Transcription factors are proteins that bind to special regions of DNA called enhancers, so as to regulate gene expression. Some transcription factors activate gene expression, while others repress it. Gene expression level is like the volume of a radio; some transcription factors turn the volume up, while others turn it down.
Scientists have investigated how activation and repression work and how to predict the level of gene expression. In the same way, by turning the volume knob of a radio, it is possible to know how loud or soft the music will be and to regulate it--except that, in this case, each transcription factor has its own volume knob all acting on the same speaker. The challenge is to understand how they all work together to produce the right volume.

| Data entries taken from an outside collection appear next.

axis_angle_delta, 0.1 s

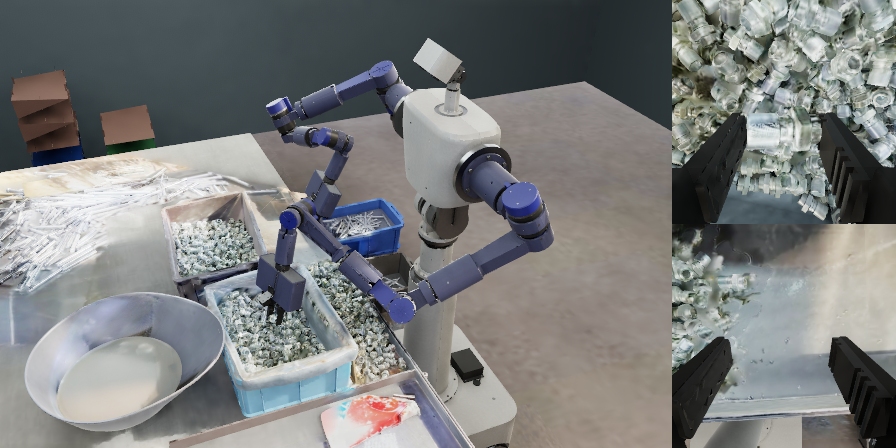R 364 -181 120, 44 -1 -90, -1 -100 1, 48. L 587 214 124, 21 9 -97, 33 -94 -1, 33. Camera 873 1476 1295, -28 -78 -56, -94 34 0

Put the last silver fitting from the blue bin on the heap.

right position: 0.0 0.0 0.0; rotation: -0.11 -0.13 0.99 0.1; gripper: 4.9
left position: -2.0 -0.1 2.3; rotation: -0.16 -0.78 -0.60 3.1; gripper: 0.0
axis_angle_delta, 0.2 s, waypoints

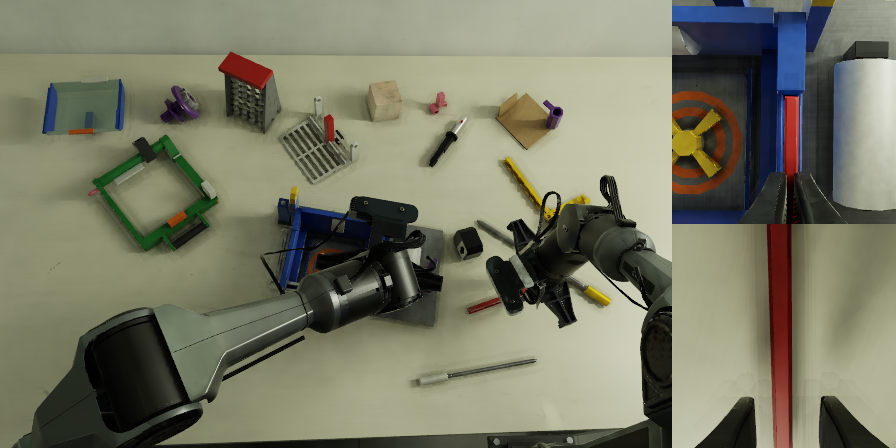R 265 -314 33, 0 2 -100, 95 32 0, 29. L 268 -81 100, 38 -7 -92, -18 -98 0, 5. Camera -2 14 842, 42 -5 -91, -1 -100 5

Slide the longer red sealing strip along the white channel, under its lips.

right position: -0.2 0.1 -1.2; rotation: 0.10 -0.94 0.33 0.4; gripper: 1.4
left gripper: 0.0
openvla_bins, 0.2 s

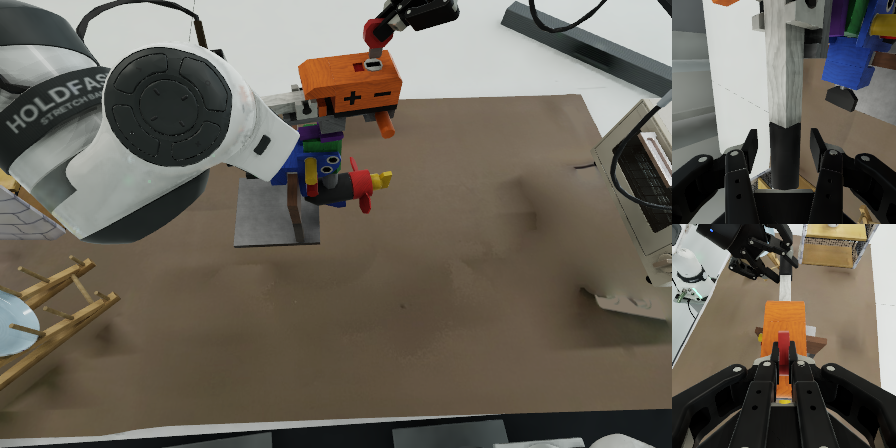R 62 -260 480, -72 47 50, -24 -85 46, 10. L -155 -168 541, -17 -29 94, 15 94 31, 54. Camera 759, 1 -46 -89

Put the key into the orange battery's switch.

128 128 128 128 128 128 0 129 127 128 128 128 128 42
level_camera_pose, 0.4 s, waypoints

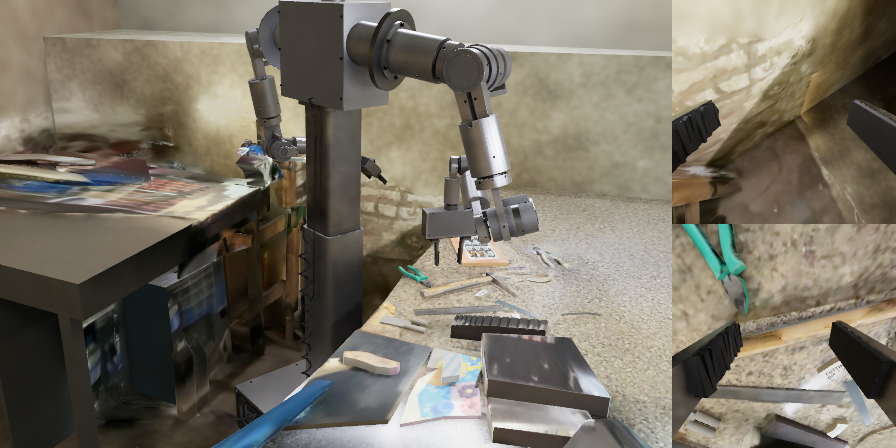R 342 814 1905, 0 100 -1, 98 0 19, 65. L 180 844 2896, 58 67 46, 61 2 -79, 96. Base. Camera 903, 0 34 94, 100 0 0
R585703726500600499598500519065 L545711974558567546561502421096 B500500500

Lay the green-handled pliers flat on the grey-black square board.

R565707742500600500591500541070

Published in Nature Genetics, this study has important implications in cellular and developmental biology, with potential applications in stem cell reprogramming and regenerative medicine.
Researchers have developed a mathematical model that shows how to predictably tune gene expression. This was validated experimentally using a technique for adjusting gene expression in fruit fly embryos.
Scientists applied a new mathematical model that does not require information about the number and position of transcription factors binding to the enhancer, which would be like knowing the inner workings of the radio. Instead, the model correctly predicts the final volume only by knowing how the volume knobs are turned. These predictions were tested experimentally using artificial transcription factors that activate and repress gene expression with different strengths.
Scientists worked with fruit fly (Drosophila melanogaster) early stage embryos. The mathematical model shows that expression of genes that determine segmentation of the fruit fly body from head to tail is tunable. Experimental results match the model's prediction, showing that artificial activators and repressors can increase and decrease gene expression gradually in a way that is controllable and reproducible. This is like attaching yet another volume knob to the radio and finding that it works in concert with the existing knobs. Beyond gene expression level, the model was also able to predict in which location in the embryo, for example ventral or dorsal, the gene would be expressed.
This study also shows that enhancers can acquire new activators and repressors quite flexibly. "We are moving away from having to use an on/off model of gene expression to understand how cell types are specified. Advances in quantitative biology at the single-cell level, like quantitative imaging and RNA sequencing, together with mathematical models, now give biologists the tools they need to delve into the intricacies of gene expression tuning and to predictably manipulate the cell," concludes the author.